LLM Overview
All LLMs in SynapseKit extend BaseLLM and share the same interface.
Interface
class BaseLLM(ABC):
async def stream(self, prompt: str, **kwargs) -> AsyncIterator[str]: ...
async def generate(self, prompt: str, **kwargs) -> str: ...
async def stream_with_messages(self, messages: list[dict], **kwargs) -> AsyncIterator[str]: ...
async def generate_with_messages(self, messages: list[dict], **kwargs) -> str: ...

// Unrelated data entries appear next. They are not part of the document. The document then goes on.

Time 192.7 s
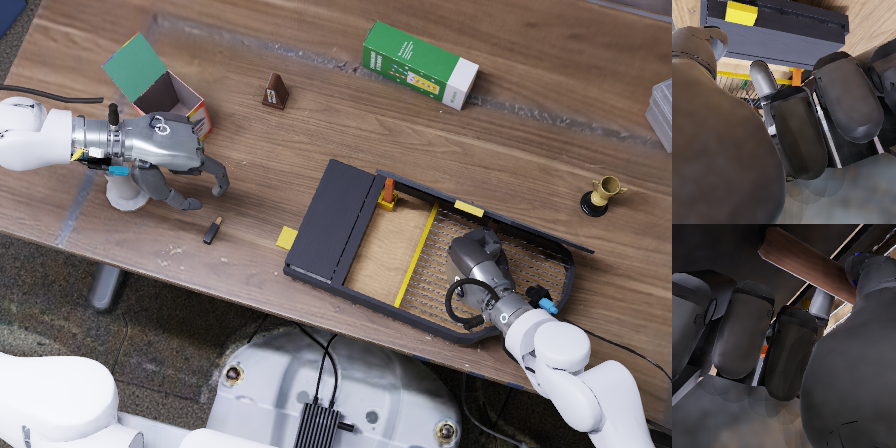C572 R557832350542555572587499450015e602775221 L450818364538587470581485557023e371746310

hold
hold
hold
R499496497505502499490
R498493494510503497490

generate() is always implemented as "".join([...async for... in stream()]) — streaming is primary.
LLMConfig
from synapsekit import LLMConfig
config = LLMConfig(
model="gpt-4o-mini",
api_key="sk-...",
provider="openai",
system_prompt="You are a helpful assistant.",
temperature=0.2,
max_tokens=1024,
# Optional: caching and retries
cache=False, # Enable LRU response caching
cache_maxsize=128, # Max cached responses
cache_backend="memory", # "memory" or "sqlite"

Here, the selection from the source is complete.